The Long and the Short of It or The Wrong and the S*** of it? Les Binet explores whether our obsession with success, and failure to explore failure, is detrimental to our industry learning.
In his critique of our research, Harry Guild, Data Scientist at BBH London makes a good and important point. As Harry rightly points out, the campaigns that we have analysed are effectively a biased sample. These are not run-of-the-mill campaigns. They’re all cases that have at some point been entered into the IPA Effectiveness Awards, and so one would expect them to be more effective than average.
We have always been keenly aware of this fact, and it was one of the first things we addressed when we started analysing the data, way back in 2006. We realised that, in order to identify the ingredients for effectiveness, we needed some data on ineffectiveness. In order to identify the best marketing strategies, we needed to find some that were sub-optimal.

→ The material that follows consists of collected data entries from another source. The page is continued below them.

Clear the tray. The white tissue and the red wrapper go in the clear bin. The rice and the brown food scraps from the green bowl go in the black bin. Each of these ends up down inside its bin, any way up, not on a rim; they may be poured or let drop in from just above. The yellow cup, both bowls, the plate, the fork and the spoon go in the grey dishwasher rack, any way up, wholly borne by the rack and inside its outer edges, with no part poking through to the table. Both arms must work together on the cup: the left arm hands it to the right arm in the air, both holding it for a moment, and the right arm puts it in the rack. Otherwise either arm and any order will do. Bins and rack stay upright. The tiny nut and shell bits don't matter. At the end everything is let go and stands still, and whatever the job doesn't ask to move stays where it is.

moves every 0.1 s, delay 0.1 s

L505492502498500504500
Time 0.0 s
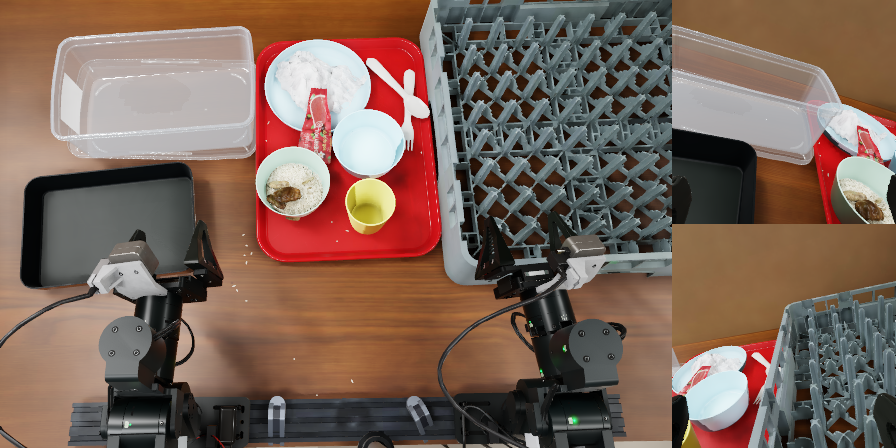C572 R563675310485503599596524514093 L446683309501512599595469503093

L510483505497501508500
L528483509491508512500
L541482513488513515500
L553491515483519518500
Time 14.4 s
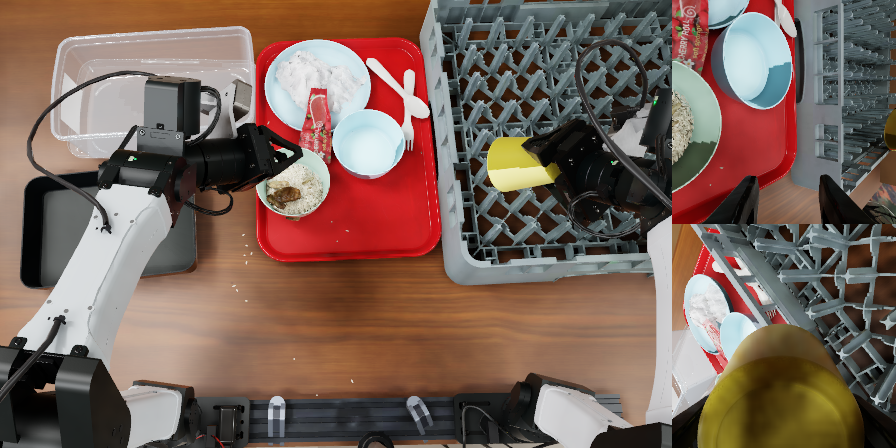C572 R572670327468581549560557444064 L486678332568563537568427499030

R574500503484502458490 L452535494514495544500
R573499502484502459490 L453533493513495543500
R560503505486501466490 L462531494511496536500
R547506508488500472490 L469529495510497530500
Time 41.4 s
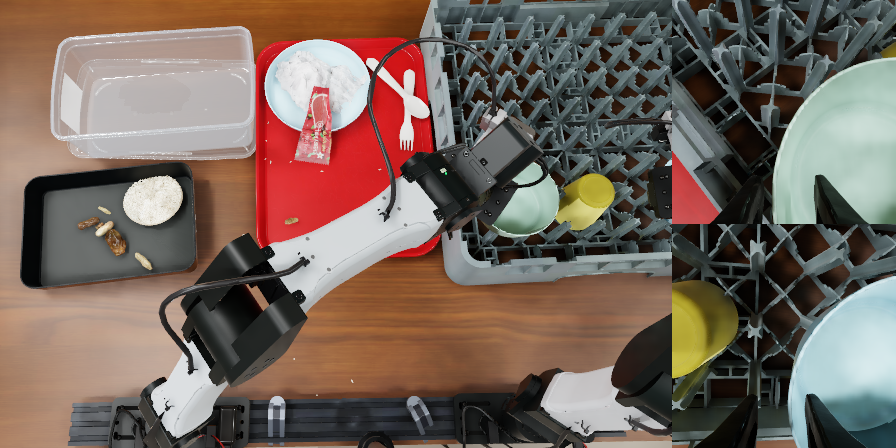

But how to do that when your sample represents the cream of the crop? Well, the first thing we did was to look at campaigns that didn’t win effectiveness awards. Previous analyses of the IPA data had fallen into exactly the trap that Harry describes. They’d focussed solely on IPA winners and looked at what they had in common, and so ended up drawing some very dodgy conclusions. What we did was to look at the whole sample, including the campaigns that the judges had rejected as ineffective. And believe me, there are some clunkers in there that have never been published.
The second thing we did was to delve more deeply into the nature of effectiveness. Previous analyses had treated effectiveness as a monolithic thing – campaigns were either effective or not, and effectiveness was usually defined as winning an IPA award. We ignored the prizes and delved deeper into the business results. We realised that effectiveness had several dimensions and that there were degrees of effectiveness along each dimension. So, some campaigns were extremely effective at moving brand metrics, but totally ineffective when it came to short term sales. Other campaigns were great at generating direct responses but had no effect on market share.
This more granular approach revealed a wealth of variation in the data, hidden below the surface. Some campaigns really were the best of the best, radically shifting all the performance metrics, and so delivering huge profits. Others were partial successes, moving some metrics but not others, with correspondingly smaller paybacks. And others looked pretty mediocre. By comparing variations in performance against variations in budget and strategy, we could perhaps get some clues about what worked and what didn’t.
Of course, we knew that our approach had its limitations. Firstly, we were looking for correlations between marketing inputs and effectiveness outputs, and as Harry rightly points out, correlations can sometimes be misleading. So we’ve always worked hard to rule out spurious correlations where we can, and when we can we’ve always looked for corroboration from other research. And the results have been encouraging. Researchers who work with more complete datasets, such as Ehrenberg-Bass or Nielsen, have often reached similar conclusions to us.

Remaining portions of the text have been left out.